Carlo Cimbri vuole cambiare pelle al colosso delle assicurazioni: ma rischia di creare conflitti con le sigle sindacali
La sfida di Carlo Cimbri per cambiare pelle all’Unipol sta creando qualche ombra ?nei rapporti con due mondi che nella compagnia d’assicurazioni contano parecchio, anche se su piani diversi, come le cooperative e i sindacati. L’annuncio con il quale Cimbri ha anticipato l’uscita dall’Ania, la lobby delle compagnie assicurative, è stato accolto come la conferma della volontà di ricalcare la rottura con i sindacati più ?“duri e puri” operata in Fiat da Sergio Marchionne.
«L’atteggiamento di Cimbri», dice Sabina Porcelluzzi, segretario della Fisac-Cgil di Bologna, «è quello del padrone che fa e disfa. Vuole le mani libere: e questo è incomprensibile in un gruppo controllato dalla cooperazione». Il fatto è che in vista c’è il rinnovo del contratto nazionale. E Unipol ?è ormai un colosso: rappresenta un terzo dell’associazione delle assicurazioni. Se riuscisse a portarsi dietro altre compagnie, il contratto nazionale diventerebbe carta straccia. Cimbri ha assicurato che lo applicherà ma, in realtà, nessuno si fida. «È vero che l’Ania è un carrozzone tutto sbilanciato su Generali», dice Gianni Luccarini, uomo della Cgil nel gruppo, «ma Unipol è l’azienda più sindacalizzata del settore, quindi ?il problema si pone. E non svelo un mistero se dico che sono in tanti a pensare che questo sia un tassello di un disegno strategico per disarticolare i corpi intermedi. Come i sindacati, per esempio».
I rapporti sono tesissimi anche con lo Sna, che rappresenta gli agenti. Il 29 settembre scorso Cimbri ha fatto fuori in un colpo 29 agenzie, tutte nel Meridione, 13 solo in Sicilia. Doveva liberare quote di mercato, su ordine dell’Antitrust, nelle aree dove superava il 30 per cento. E dall’oggi al domani ha revocato il mandato, liberando un portafoglio clienti stimato intorno ai 43 milioni. Peccato che, secondo lo Sna, difficilmente quel portafoglio potrà rimanere nelle mani degli agenti, che adesso sono a spasso. «Il mercato assicurativo è controllato per oltre il 50 per cento da UnipolSai, Generali e Allianz», dice Angela Occhipinti dello Sna di Ragusa, «quindi gli spazi di manovra sono limitati. Soltanto il 20 per cento degli agenti revocati riesce a ottenere un altro mandato. E, come se non bastasse, le compagnie tendono sempre di più a scavalcare le agenzie. Presumibilmente, alla fine, l’intero portafoglio tornerà nel possesso di Unipol. Gli agenti e i loro dipendenti sono vittime di questo processo».
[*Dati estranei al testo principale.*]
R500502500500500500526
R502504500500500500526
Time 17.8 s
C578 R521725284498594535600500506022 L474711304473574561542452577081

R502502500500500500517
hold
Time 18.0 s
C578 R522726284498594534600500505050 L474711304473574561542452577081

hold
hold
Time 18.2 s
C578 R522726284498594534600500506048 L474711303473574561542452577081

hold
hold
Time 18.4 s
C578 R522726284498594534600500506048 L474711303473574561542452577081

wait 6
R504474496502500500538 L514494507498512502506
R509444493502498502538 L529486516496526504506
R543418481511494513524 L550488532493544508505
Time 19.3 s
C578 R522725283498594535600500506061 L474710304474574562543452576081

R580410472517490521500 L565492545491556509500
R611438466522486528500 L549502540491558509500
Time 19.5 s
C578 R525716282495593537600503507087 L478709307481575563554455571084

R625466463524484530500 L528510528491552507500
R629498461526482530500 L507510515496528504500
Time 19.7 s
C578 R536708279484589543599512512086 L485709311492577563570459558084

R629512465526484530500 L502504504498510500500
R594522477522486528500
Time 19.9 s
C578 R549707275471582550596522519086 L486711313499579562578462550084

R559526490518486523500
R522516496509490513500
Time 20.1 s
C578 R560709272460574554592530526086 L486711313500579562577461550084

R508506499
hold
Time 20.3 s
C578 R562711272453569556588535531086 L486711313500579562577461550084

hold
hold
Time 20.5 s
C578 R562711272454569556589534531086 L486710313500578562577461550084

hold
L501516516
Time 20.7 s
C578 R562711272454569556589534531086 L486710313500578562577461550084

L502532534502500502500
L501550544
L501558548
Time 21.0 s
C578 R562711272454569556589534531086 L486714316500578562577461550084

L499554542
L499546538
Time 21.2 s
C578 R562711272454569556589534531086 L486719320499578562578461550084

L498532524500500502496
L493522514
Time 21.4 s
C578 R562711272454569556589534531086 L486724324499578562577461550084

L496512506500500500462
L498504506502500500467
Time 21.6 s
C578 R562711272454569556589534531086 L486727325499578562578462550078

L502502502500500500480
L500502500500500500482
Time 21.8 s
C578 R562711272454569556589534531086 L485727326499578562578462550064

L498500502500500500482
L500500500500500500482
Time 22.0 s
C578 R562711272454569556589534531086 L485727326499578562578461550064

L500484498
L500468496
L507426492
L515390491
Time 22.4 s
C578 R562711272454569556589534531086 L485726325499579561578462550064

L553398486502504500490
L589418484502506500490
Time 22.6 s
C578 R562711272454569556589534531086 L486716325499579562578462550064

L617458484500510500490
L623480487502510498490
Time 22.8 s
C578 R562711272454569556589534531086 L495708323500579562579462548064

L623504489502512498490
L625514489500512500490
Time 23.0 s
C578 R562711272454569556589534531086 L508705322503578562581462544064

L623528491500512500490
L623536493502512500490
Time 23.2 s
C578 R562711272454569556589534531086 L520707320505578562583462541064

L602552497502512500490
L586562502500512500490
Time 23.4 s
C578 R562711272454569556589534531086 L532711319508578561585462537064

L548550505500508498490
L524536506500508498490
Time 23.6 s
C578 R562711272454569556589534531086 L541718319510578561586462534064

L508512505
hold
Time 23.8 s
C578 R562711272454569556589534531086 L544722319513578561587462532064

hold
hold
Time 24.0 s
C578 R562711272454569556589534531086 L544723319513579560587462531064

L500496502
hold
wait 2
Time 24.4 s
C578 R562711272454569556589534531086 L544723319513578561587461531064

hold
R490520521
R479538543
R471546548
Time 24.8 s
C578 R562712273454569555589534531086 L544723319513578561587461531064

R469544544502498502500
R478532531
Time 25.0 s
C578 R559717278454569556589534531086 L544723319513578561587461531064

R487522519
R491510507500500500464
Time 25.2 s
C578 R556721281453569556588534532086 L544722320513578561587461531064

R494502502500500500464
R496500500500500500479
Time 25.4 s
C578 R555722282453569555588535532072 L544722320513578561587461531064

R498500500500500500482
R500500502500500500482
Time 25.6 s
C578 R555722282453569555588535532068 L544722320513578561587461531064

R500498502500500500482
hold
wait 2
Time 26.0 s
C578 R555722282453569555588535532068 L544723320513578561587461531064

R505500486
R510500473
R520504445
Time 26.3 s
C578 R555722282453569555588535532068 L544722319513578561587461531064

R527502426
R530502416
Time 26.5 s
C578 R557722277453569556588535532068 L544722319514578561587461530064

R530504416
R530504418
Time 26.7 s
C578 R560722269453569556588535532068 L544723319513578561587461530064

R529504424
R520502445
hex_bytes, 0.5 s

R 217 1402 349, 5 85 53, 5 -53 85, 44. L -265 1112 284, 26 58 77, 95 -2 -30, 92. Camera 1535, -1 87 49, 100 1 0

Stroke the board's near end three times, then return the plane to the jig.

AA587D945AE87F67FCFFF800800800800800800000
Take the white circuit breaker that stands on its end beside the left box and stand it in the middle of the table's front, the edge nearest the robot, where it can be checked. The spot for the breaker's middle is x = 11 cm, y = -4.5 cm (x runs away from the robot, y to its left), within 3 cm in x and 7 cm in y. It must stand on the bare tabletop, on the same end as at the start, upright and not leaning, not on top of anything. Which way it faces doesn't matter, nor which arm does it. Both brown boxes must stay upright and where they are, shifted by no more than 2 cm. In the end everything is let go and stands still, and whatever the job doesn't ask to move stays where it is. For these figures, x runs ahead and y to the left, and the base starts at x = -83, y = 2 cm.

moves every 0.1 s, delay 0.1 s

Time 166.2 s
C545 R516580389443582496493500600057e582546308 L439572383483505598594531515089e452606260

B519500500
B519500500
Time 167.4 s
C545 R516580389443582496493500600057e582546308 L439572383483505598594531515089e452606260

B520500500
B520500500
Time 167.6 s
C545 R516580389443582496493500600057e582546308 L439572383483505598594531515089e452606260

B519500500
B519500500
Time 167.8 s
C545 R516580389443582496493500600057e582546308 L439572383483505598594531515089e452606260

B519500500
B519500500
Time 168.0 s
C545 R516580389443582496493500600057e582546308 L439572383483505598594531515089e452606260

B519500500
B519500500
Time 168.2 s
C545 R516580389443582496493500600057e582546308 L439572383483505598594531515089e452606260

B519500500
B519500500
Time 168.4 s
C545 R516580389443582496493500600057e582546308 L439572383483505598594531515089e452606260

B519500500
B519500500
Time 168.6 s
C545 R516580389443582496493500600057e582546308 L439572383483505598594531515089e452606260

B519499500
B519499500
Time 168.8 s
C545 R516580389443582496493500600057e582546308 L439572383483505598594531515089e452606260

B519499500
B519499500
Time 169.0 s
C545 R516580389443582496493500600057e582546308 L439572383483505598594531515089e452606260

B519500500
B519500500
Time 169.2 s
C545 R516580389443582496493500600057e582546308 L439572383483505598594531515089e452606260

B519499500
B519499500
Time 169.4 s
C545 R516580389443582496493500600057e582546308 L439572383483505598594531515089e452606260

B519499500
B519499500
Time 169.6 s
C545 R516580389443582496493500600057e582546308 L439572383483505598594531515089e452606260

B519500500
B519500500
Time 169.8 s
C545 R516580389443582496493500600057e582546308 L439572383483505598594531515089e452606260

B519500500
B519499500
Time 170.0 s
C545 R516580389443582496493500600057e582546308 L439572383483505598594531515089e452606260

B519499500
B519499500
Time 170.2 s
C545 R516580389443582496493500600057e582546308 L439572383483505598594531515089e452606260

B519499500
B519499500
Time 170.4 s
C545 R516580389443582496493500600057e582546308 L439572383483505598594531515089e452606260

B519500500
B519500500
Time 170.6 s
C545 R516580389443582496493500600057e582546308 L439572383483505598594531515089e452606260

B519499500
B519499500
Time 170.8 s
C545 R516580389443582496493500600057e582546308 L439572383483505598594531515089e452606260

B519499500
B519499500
Il gruppo bolognese avrebbe potuto avvalersi di una clausola del contratto che disciplina il mandato alle agenzie e che consente una riduzione graduale del portafoglio. Ha preferito un’altra strada. «Sono argomenti da trattare nel luogo più opportuno, il consiglio di amministrazione», fa sapere Claudio Levorato, presidente di Manutencoop e peso massimo della cooperazione emiliana, da sempre contrario all’unione con Fondiaria. C’è spazio perfino per il più grande ?dei paradossi: l’Unipol che uccide le cooperative. Ne sanno qualcosa i venti soci lavoratori della Nuova Cesat. Sede a Firenze, aderisce a Legacoop: è stata dichiarata fallita dopo una istanza presentata da Unipol Banca, verso la quale era esposta per 450 mila euro, garantiti per oltre la metà dal Consorzio fidi della Toscana.
Una cooperativa storica, stritolata dall’inchiesta per bancarotta a carico di Denis Verdini. Nuova Cesat stampava infatti Il “Giornale della Toscana”, dorso locale del quotidiano “Il Giornale”. Il fallimento della società editrice controllata da Verdini ha messo ?in ginocchio la cooperativa. Ma a farla saltare per aria, alla fine, è stato il rifiuto di Unipol Banca a negoziare la ristrutturazione del debito. «Abbiamo chiesto l’intervento di Legacoop», dice il vice presidente della cooperativa, Renato Pacca, «ma la nostra associazione non ha più potere sul gruppo. Abbiamo manifestato davanti alla banca. Urlavamo: vergogna. Non c’è stato nulla da fare».